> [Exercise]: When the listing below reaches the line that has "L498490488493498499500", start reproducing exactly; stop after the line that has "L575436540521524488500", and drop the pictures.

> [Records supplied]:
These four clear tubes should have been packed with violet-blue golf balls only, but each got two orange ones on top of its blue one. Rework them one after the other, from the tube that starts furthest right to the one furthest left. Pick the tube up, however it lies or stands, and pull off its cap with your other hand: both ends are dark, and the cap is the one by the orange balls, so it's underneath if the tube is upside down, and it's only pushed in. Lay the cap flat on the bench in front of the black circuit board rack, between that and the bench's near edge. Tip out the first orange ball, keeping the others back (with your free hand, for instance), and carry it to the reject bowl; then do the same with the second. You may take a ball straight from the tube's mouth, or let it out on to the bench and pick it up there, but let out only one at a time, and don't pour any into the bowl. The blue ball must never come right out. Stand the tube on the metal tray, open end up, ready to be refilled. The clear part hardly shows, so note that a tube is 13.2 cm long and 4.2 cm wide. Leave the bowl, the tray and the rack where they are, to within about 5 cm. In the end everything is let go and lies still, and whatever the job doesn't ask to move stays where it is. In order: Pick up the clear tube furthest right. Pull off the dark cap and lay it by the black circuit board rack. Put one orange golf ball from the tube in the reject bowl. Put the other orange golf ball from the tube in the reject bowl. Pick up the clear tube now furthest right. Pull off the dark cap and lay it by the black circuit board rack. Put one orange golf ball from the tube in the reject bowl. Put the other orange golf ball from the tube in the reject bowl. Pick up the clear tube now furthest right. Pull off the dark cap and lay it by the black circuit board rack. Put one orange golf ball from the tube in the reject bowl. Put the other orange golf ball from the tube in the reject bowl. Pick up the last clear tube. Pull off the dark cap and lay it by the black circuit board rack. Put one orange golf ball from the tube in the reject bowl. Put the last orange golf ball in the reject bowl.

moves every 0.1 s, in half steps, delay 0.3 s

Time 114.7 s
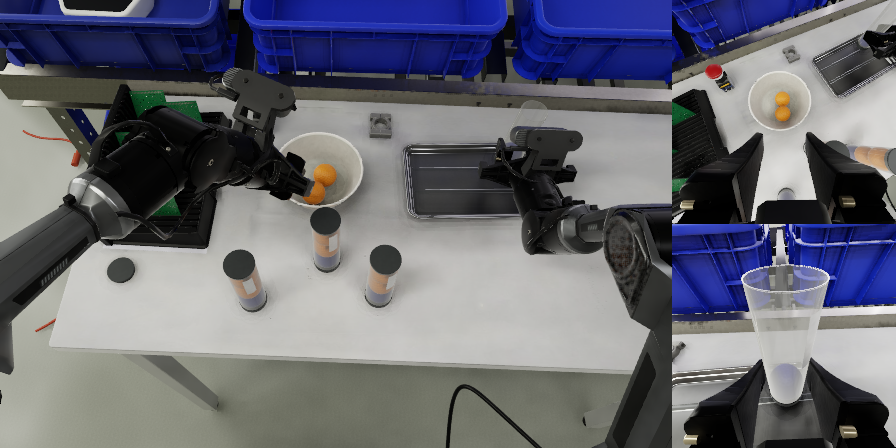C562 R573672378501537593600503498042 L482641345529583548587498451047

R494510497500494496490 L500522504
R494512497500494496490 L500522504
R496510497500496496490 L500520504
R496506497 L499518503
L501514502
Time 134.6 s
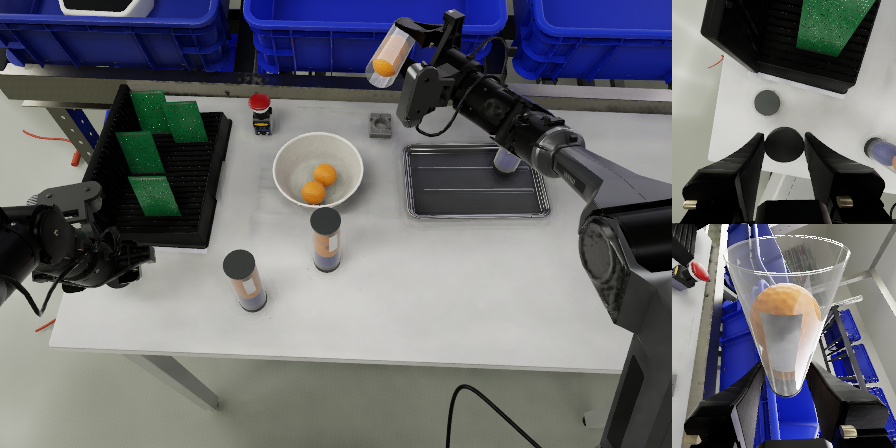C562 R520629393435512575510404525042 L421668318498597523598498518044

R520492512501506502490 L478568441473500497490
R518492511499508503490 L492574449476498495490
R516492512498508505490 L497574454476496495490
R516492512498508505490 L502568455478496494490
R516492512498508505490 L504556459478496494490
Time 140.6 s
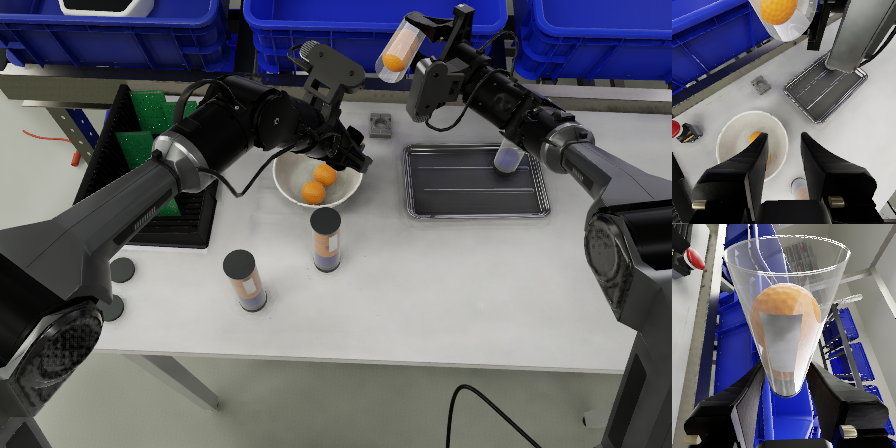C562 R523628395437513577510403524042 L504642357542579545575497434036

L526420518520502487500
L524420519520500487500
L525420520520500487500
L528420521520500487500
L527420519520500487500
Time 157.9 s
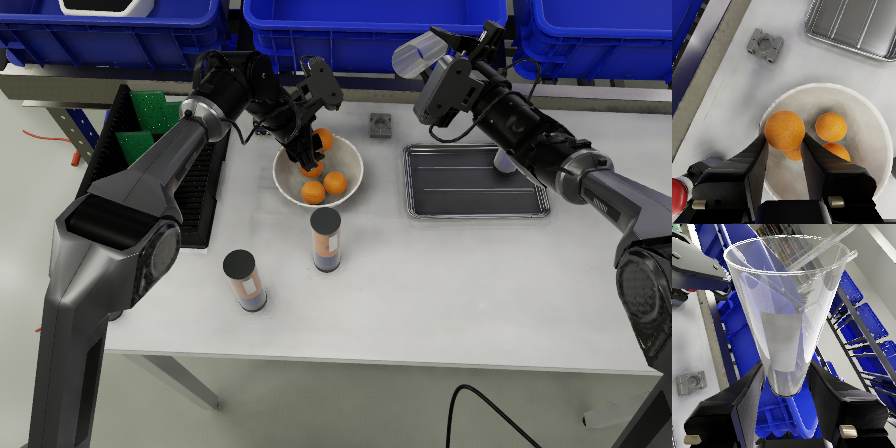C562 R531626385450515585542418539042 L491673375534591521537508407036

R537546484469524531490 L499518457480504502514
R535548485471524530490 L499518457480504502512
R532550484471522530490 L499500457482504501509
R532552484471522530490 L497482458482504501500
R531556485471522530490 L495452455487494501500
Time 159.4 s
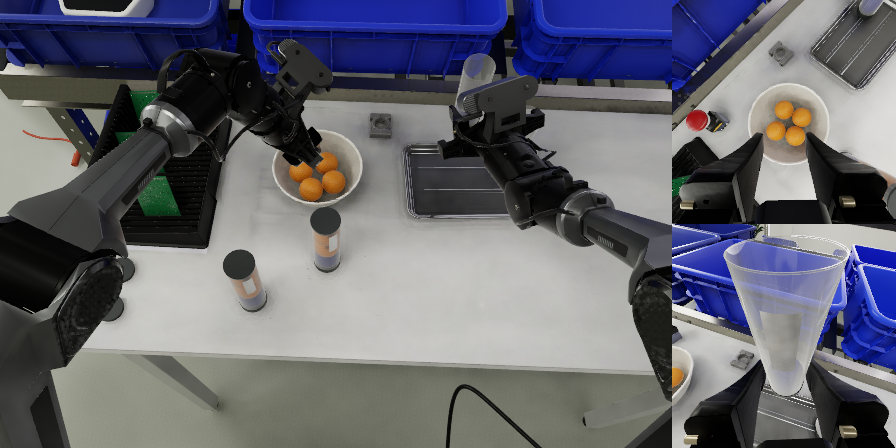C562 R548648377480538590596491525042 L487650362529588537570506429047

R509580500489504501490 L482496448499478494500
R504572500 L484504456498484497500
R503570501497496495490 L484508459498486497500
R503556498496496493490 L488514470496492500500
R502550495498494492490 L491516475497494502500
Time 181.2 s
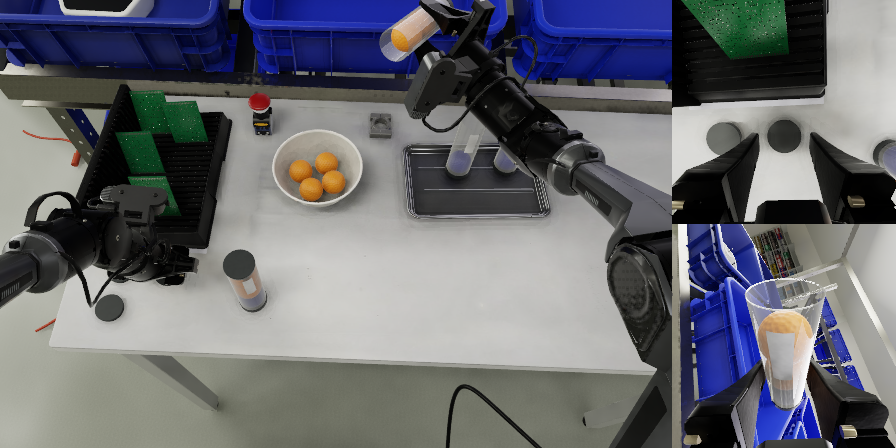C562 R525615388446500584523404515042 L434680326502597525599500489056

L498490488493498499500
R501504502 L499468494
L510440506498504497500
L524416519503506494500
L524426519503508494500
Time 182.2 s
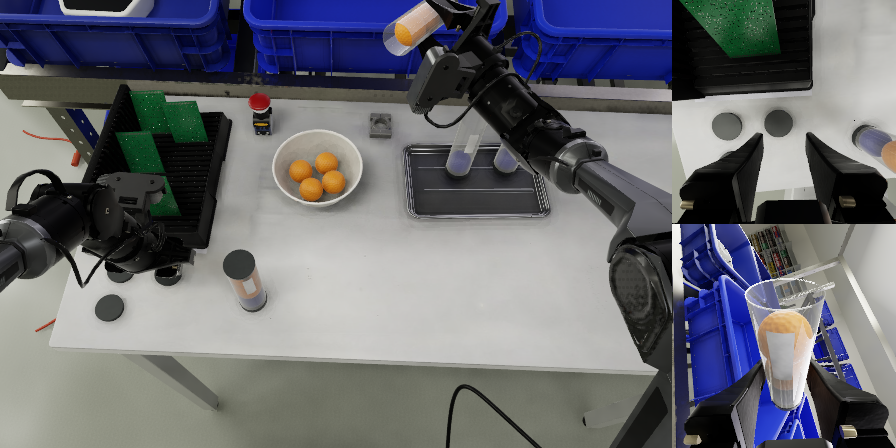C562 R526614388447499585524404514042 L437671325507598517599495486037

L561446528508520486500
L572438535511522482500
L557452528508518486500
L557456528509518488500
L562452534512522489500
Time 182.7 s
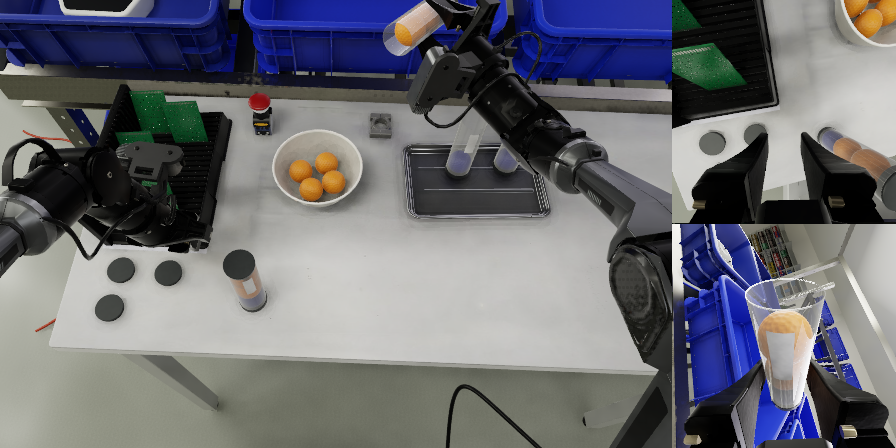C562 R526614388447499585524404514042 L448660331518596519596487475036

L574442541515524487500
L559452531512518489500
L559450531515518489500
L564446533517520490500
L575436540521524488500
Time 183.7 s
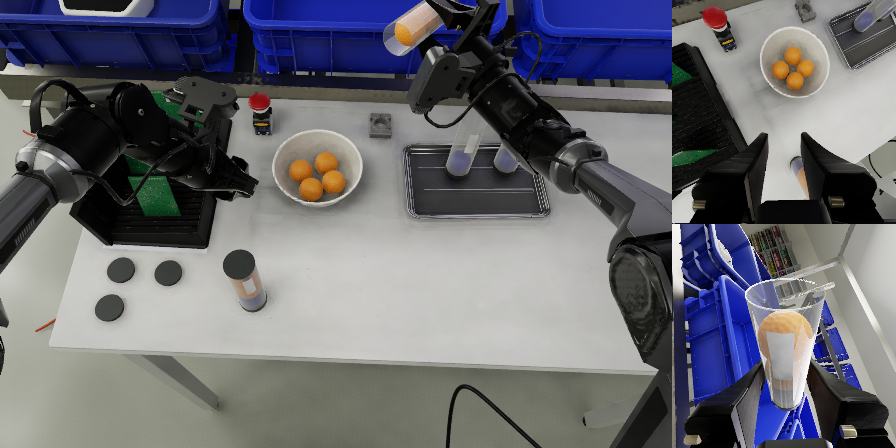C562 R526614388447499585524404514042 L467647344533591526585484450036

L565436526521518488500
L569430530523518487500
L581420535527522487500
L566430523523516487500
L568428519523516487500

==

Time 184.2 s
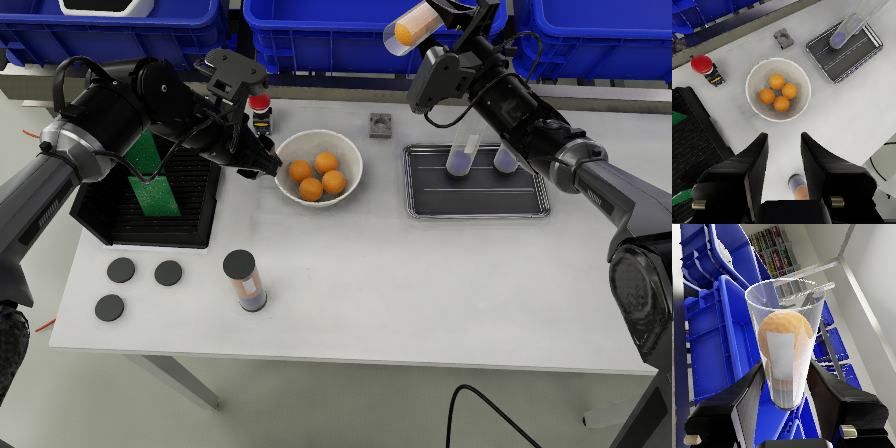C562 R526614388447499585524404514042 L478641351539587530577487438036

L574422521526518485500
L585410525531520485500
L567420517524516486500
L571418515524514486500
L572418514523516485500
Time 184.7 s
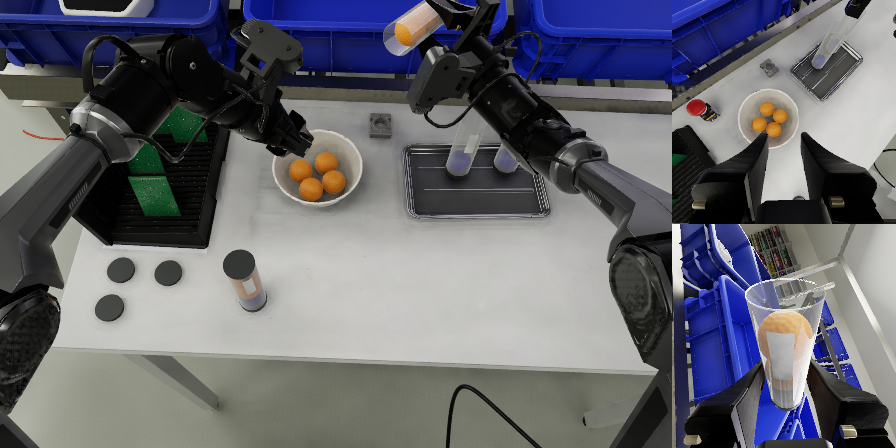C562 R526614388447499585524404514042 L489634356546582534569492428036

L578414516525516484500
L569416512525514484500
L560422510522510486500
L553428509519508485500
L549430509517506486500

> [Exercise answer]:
L498490488493498499500
R501504502 L499468494
L510440506498504497500
L524416519503506494500
L524426519503508494500
Time 182.2 s
C562 R526614388447499585524404514042 L437671325507598517599495486037

L561446528508520486500
L572438535511522482500
L557452528508518486500
L557456528509518488500
L562452534512522489500
Time 182.7 s
C562 R526614388447499585524404514042 L448660331518596519596487475036

L574442541515524487500
L559452531512518489500
L559450531515518489500
L564446533517520490500
L575436540521524488500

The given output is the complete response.